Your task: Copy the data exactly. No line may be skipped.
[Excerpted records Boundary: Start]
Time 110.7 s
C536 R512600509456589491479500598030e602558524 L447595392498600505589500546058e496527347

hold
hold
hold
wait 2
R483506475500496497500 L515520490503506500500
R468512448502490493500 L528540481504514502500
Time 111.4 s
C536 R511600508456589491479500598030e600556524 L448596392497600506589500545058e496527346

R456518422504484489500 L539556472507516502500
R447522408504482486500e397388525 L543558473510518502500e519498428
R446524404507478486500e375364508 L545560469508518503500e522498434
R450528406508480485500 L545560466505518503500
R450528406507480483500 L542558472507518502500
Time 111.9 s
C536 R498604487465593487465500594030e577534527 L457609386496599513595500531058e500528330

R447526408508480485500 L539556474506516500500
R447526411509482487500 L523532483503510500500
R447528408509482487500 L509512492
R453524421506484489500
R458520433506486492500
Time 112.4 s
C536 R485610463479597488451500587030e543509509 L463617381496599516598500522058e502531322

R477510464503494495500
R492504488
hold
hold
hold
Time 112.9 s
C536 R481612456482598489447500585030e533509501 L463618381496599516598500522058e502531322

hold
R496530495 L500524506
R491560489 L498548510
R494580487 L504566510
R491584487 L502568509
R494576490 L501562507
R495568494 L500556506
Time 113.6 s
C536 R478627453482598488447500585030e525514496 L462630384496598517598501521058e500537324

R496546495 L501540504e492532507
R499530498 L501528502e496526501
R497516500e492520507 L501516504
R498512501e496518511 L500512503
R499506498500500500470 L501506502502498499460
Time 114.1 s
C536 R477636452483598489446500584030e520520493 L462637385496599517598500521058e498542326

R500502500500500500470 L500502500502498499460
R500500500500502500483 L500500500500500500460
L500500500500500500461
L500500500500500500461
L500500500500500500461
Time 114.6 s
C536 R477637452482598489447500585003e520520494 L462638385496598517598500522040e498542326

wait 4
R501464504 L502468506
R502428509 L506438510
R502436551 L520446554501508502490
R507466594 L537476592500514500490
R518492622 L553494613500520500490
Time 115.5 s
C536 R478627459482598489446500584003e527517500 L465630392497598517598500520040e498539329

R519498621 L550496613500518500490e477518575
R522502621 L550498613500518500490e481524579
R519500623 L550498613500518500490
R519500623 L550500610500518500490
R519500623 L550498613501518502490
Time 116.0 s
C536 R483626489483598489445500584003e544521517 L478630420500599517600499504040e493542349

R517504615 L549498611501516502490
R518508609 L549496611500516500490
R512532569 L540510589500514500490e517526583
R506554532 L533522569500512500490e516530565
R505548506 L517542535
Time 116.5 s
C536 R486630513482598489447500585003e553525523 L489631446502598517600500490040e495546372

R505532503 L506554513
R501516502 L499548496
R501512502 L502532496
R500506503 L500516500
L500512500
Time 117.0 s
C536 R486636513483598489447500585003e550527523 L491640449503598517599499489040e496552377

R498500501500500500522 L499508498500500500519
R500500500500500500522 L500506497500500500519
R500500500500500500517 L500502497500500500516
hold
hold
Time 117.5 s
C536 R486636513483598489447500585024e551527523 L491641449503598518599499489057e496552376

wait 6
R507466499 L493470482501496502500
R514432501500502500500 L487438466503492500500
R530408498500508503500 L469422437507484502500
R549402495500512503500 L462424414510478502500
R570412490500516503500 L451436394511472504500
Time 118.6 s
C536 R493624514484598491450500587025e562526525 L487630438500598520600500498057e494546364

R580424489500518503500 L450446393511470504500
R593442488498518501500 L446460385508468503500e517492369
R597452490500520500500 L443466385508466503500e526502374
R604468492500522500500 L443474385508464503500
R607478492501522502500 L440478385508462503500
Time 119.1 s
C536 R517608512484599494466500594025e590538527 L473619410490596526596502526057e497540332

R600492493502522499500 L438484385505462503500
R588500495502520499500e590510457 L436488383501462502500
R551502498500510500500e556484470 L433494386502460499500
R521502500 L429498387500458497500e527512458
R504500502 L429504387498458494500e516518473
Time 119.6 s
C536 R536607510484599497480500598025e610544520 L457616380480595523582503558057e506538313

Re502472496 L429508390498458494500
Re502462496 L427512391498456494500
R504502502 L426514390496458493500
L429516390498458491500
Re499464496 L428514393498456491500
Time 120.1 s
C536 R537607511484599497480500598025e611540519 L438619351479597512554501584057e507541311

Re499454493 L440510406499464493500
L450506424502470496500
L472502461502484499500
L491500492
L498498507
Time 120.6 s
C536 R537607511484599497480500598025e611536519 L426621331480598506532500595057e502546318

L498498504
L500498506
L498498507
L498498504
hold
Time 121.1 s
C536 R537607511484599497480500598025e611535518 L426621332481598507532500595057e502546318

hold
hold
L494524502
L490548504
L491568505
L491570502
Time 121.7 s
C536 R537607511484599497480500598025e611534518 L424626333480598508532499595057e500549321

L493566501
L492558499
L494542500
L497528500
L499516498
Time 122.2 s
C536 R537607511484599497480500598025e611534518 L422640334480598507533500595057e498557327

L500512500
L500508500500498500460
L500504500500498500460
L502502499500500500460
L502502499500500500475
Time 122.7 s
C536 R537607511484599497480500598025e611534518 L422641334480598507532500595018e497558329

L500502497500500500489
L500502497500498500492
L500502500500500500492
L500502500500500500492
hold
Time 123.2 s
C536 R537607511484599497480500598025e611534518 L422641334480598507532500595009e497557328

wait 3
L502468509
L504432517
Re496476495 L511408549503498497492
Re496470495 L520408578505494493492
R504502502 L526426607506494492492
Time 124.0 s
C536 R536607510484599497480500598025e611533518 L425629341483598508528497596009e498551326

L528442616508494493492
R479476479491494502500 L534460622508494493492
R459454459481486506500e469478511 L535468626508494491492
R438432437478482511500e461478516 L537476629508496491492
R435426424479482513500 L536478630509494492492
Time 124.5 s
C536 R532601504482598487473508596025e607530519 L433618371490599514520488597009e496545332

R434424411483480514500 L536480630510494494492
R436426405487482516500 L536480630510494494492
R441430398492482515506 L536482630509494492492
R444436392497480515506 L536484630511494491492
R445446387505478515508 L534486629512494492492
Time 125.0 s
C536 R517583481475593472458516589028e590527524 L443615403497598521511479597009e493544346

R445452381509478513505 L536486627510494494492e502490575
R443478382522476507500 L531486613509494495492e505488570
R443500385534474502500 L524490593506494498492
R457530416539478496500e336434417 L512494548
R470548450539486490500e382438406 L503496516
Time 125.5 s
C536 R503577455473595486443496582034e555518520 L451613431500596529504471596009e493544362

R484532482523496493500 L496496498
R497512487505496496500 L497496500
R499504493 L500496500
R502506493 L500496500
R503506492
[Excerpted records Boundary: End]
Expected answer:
Time 110.7 s
C536 R512600509456589491479500598030e602558524 L447595392498600505589500546058e496527347

hold
hold
hold
wait 2
R483506475500496497500 L515520490503506500500
R468512448502490493500 L528540481504514502500
Time 111.4 s
C536 R511600508456589491479500598030e600556524 L448596392497600506589500545058e496527346

R456518422504484489500 L539556472507516502500
R447522408504482486500e397388525 L543558473510518502500e519498428
R446524404507478486500e375364508 L545560469508518503500e522498434
R450528406508480485500 L545560466505518503500
R450528406507480483500 L542558472507518502500
Time 111.9 s
C536 R498604487465593487465500594030e577534527 L457609386496599513595500531058e500528330

R447526408508480485500 L539556474506516500500
R447526411509482487500 L523532483503510500500
R447528408509482487500 L509512492
R453524421506484489500
R458520433506486492500
Time 112.4 s
C536 R485610463479597488451500587030e543509509 L463617381496599516598500522058e502531322

R477510464503494495500
R492504488
hold
hold
hold
Time 112.9 s
C536 R481612456482598489447500585030e533509501 L463618381496599516598500522058e502531322

hold
R496530495 L500524506
R491560489 L498548510
R494580487 L504566510
R491584487 L502568509
R494576490 L501562507
R495568494 L500556506
Time 113.6 s
C536 R478627453482598488447500585030e525514496 L462630384496598517598501521058e500537324

R496546495 L501540504e492532507
R499530498 L501528502e496526501
R497516500e492520507 L501516504
R498512501e496518511 L500512503
R499506498500500500470 L501506502502498499460
Time 114.1 s
C536 R477636452483598489446500584030e520520493 L462637385496599517598500521058e498542326

R500502500500500500470 L500502500502498499460
R500500500500502500483 L500500500500500500460
L500500500500500500461
L500500500500500500461
L500500500500500500461
Time 114.6 s
C536 R477637452482598489447500585003e520520494 L462638385496598517598500522040e498542326

wait 4
R501464504 L502468506
R502428509 L506438510
R502436551 L520446554501508502490
R507466594 L537476592500514500490
R518492622 L553494613500520500490
Time 115.5 s
C536 R478627459482598489446500584003e527517500 L465630392497598517598500520040e498539329

R519498621 L550496613500518500490e477518575
R522502621 L550498613500518500490e481524579
R519500623 L550498613500518500490
R519500623 L550500610500518500490
R519500623 L550498613501518502490
Time 116.0 s
C536 R483626489483598489445500584003e544521517 L478630420500599517600499504040e493542349

R517504615 L549498611501516502490
R518508609 L549496611500516500490
R512532569 L540510589500514500490e517526583
R506554532 L533522569500512500490e516530565
R505548506 L517542535
Time 116.5 s
C536 R486630513482598489447500585003e553525523 L489631446502598517600500490040e495546372

R505532503 L506554513
R501516502 L499548496
R501512502 L502532496
R500506503 L500516500
L500512500
Time 117.0 s
C536 R486636513483598489447500585003e550527523 L491640449503598517599499489040e496552377

R498500501500500500522 L499508498500500500519
R500500500500500500522 L500506497500500500519
R500500500500500500517 L500502497500500500516
hold
hold
Time 117.5 s
C536 R486636513483598489447500585024e551527523 L491641449503598518599499489057e496552376

wait 6
R507466499 L493470482501496502500
R514432501500502500500 L487438466503492500500
R530408498500508503500 L469422437507484502500
R549402495500512503500 L462424414510478502500
R570412490500516503500 L451436394511472504500
Time 118.6 s
C536 R493624514484598491450500587025e562526525 L487630438500598520600500498057e494546364

R580424489500518503500 L450446393511470504500
R593442488498518501500 L446460385508468503500e517492369
R597452490500520500500 L443466385508466503500e526502374
R604468492500522500500 L443474385508464503500
R607478492501522502500 L440478385508462503500
Time 119.1 s
C536 R517608512484599494466500594025e590538527 L473619410490596526596502526057e497540332

R600492493502522499500 L438484385505462503500
R588500495502520499500e590510457 L436488383501462502500
R551502498500510500500e556484470 L433494386502460499500
R521502500 L429498387500458497500e527512458
R504500502 L429504387498458494500e516518473
Time 119.6 s
C536 R536607510484599497480500598025e610544520 L457616380480595523582503558057e506538313

Re502472496 L429508390498458494500
Re502462496 L427512391498456494500
R504502502 L426514390496458493500
L429516390498458491500
Re499464496 L428514393498456491500
Time 120.1 s
C536 R537607511484599497480500598025e611540519 L438619351479597512554501584057e507541311

Re499454493 L440510406499464493500
L450506424502470496500
L472502461502484499500
L491500492
L498498507
Time 120.6 s
C536 R537607511484599497480500598025e611536519 L426621331480598506532500595057e502546318

L498498504
L500498506
L498498507
L498498504
hold
Time 121.1 s
C536 R537607511484599497480500598025e611535518 L426621332481598507532500595057e502546318

hold
hold
L494524502
L490548504
L491568505
L491570502
Time 121.7 s
C536 R537607511484599497480500598025e611534518 L424626333480598508532499595057e500549321

L493566501
L492558499
L494542500
L497528500
L499516498
Time 122.2 s
C536 R537607511484599497480500598025e611534518 L422640334480598507533500595057e498557327

L500512500
L500508500500498500460
L500504500500498500460
L502502499500500500460
L502502499500500500475
Time 122.7 s
C536 R537607511484599497480500598025e611534518 L422641334480598507532500595018e497558329

L500502497500500500489
L500502497500498500492
L500502500500500500492
L500502500500500500492
hold
Time 123.2 s
C536 R537607511484599497480500598025e611534518 L422641334480598507532500595009e497557328

wait 3
L502468509
L504432517
Re496476495 L511408549503498497492
Re496470495 L520408578505494493492
R504502502 L526426607506494492492
Time 124.0 s
C536 R536607510484599497480500598025e611533518 L425629341483598508528497596009e498551326

L528442616508494493492
R479476479491494502500 L534460622508494493492
R459454459481486506500e469478511 L535468626508494491492
R438432437478482511500e461478516 L537476629508496491492
R435426424479482513500 L536478630509494492492
Time 124.5 s
C536 R532601504482598487473508596025e607530519 L433618371490599514520488597009e496545332

R434424411483480514500 L536480630510494494492
R436426405487482516500 L536480630510494494492
R441430398492482515506 L536482630509494492492
R444436392497480515506 L536484630511494491492
R445446387505478515508 L534486629512494492492
Time 125.0 s
C536 R517583481475593472458516589028e590527524 L443615403497598521511479597009e493544346

R445452381509478513505 L536486627510494494492e502490575
R443478382522476507500 L531486613509494495492e505488570
R443500385534474502500 L524490593506494498492
R457530416539478496500e336434417 L512494548
R470548450539486490500e382438406 L503496516
Time 125.5 s
C536 R503577455473595486443496582034e555518520 L451613431500596529504471596009e493544362

R484532482523496493500 L496496498
R497512487505496496500 L497496500
R499504493 L500496500
R502506493 L500496500
R503506492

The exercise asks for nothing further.